You are viewing a plain text version of this content. The canonical link for it is here.
Posted to solr-user@lucene.apache.org by eakarsu <ea...@gmail.com> on 2013/11/11 03:49:45 UTC

Unit of dimension for solr field

I would like to have a SOLR field that has multiple unit of dimension.
Suppose we store the memory value of a computer in solr field. That can have
value 256 MB, 512 MB, or 1 GB where we use MB and GB units. Same case is for
hard drive sizes : 256 MB,50GB or 3TB where we use MB,GB and TB units.

How can I store these unit of dimensions with values itself? I would like to
have range queries on such fields: say bring me desktops that has 256M-1G
memory values.

I appreciate any guidance

Thanks

Erol Akarsu



--
View this message in context: http://lucene.472066.n3.nabble.com/Unit-of-dimension-for-solr-field-tp4100209.html
Sent from the Solr - User mailing list archive at Nabble.com.

Re: Unit of dimension for solr field

Posted by Erick Erickson <er...@gmail.com>.
Yep, doing this outside Solr at ingestion should be a simpler model if
you already have an external ingestion method. Otherwise a custom
update processor would be reasonably easy.

Best,
Erick


On Tue, Nov 12, 2013 at 8:04 AM, eakarsu <ea...@gmail.com> wrote:

> Erick,
>
> I haven't written any SOLR plugin before so it takes time to understand
> concepts.
>
> This is more simpler to implement and I think this way does not need to
> write any plugin SOLR, isn't it?
> Outside process analyses values with dimensions and prepare 2 fields as you
> described
>
> Erol Akarsu
>
>
>
> --
> View this message in context:
> http://lucene.472066.n3.nabble.com/Unit-of-dimension-for-solr-field-tp4100209p4100449.html
> Sent from the Solr - User mailing list archive at Nabble.com.
>

Re: Unit of dimension for solr field

Posted by eakarsu <ea...@gmail.com>.
Erick,

I haven't written any SOLR plugin before so it takes time to understand
concepts.

This is more simpler to implement and I think this way does not need to
write any plugin SOLR, isn't it?
Outside process analyses values with dimensions and prepare 2 fields as you
described

Erol Akarsu



--
View this message in context: http://lucene.472066.n3.nabble.com/Unit-of-dimension-for-solr-field-tp4100209p4100449.html
Sent from the Solr - User mailing list archive at Nabble.com.

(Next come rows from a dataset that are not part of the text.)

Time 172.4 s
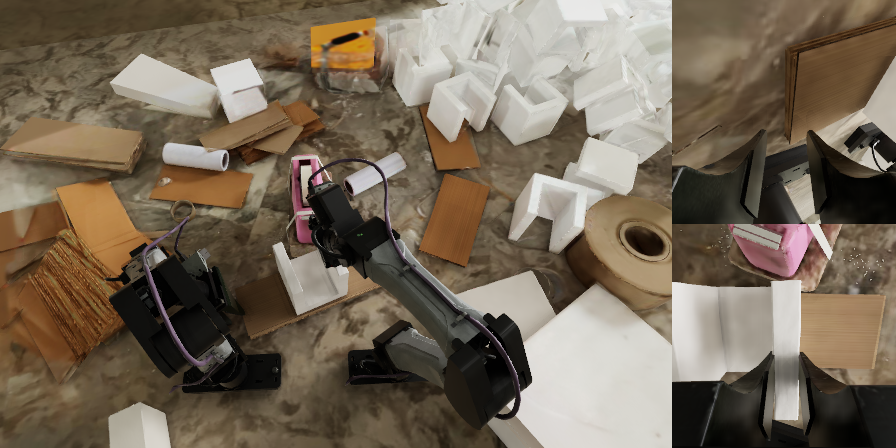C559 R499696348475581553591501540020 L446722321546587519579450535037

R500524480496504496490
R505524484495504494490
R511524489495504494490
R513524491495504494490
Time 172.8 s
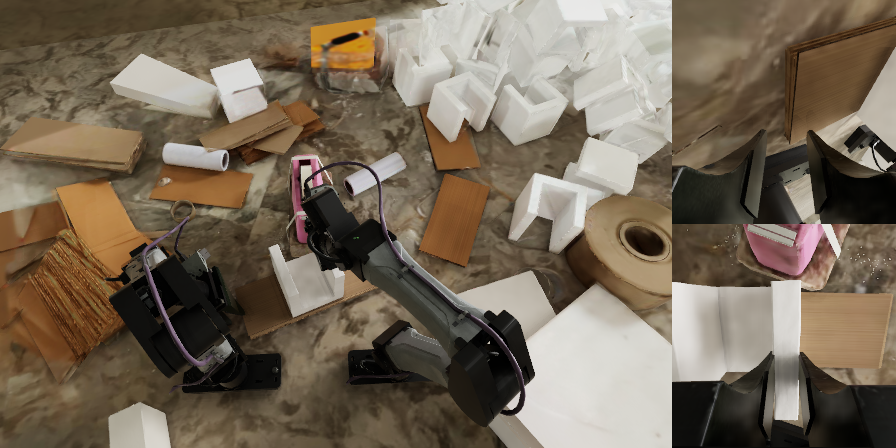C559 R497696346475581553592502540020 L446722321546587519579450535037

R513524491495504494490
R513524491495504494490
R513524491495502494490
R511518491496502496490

Re: Unit of dimension for solr field

Posted by Erick Erickson <er...@gmail.com>.
You seem to be consistently missing the problem that your queries will not
work as expected. How would you do a range query without writing a some
kind of custom code that looked at the payloads to determine the normalized
units?

The simplest way to do this is probably have your ingestion side normalize.
Put the original (complete with units) in a field that has indexed="false",
this will only be used for showing in the results list.

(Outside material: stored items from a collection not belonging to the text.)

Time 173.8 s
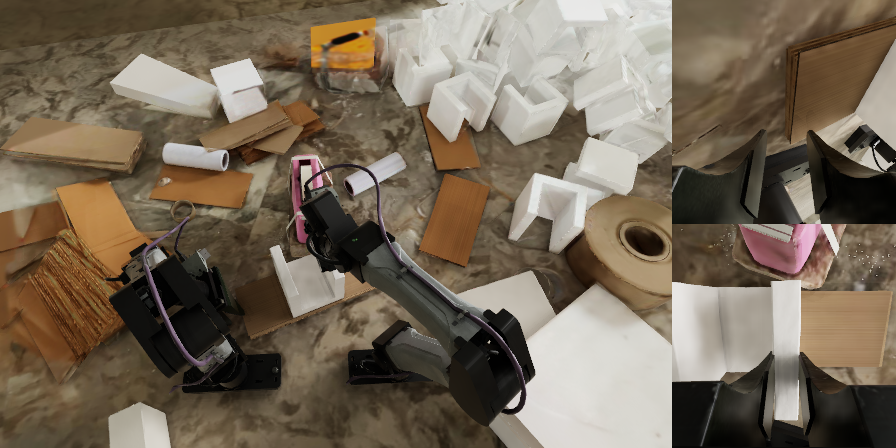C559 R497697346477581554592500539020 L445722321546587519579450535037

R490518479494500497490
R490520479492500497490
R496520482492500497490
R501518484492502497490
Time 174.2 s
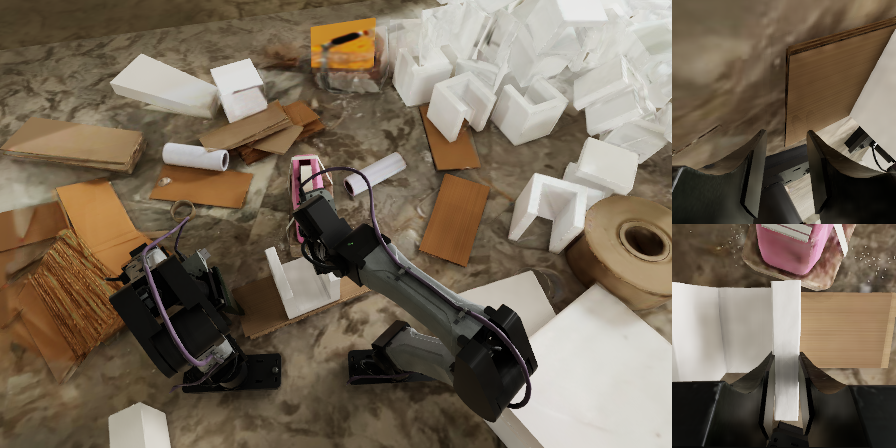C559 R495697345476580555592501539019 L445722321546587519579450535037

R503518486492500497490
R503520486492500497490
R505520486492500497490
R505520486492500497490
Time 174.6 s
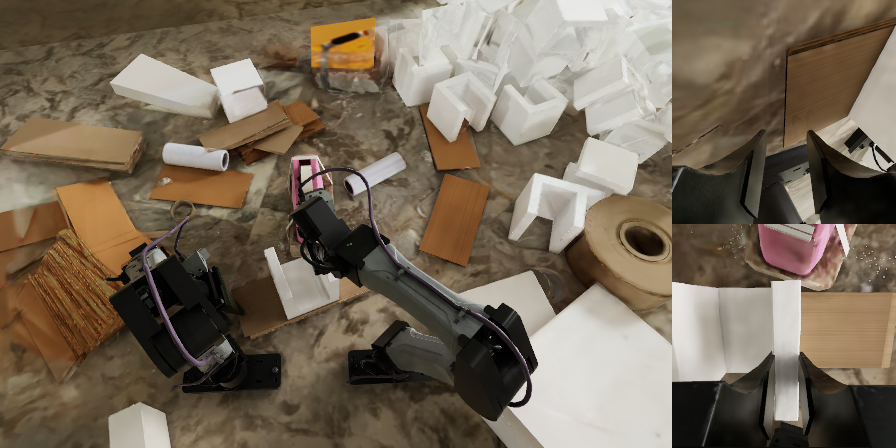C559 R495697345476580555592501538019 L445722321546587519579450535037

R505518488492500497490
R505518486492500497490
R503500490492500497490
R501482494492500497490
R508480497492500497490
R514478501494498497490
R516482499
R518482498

_Also_ add the normalized field to another filed that you set
indexed="true" and stored="false" to. that will allow range searches,
faceting, etc.

HTH,
Erick


On Mon, Nov 11, 2013 at 2:36 PM, eakarsu <ea...@gmail.com> wrote:

> Can DelimitedPayloadTokenFilterFactory be used to store unit dimension
> information? This factory class can store extra information for field.
>
>
>
> --
> View this message in context:
> http://lucene.472066.n3.nabble.com/Unit-of-dimension-for-solr-field-tp4100209p4100345.html
> Sent from the Solr - User mailing list archive at Nabble.com.
>

Re: Unit of dimension for solr field

Posted by eakarsu <ea...@gmail.com>.
Can DelimitedPayloadTokenFilterFactory be used to store unit dimension
information? This factory class can store extra information for field.



--
View this message in context: http://lucene.472066.n3.nabble.com/Unit-of-dimension-for-solr-field-tp4100209p4100345.html
Sent from the Solr - User mailing list archive at Nabble.com.

Re: Unit of dimension for solr field

Posted by Jack Krupansky <ja...@basetechnology.com>.
A custom token filter may indeed be the right way to go, but an alternative 
is the combination of an update processor and a query preprocessor.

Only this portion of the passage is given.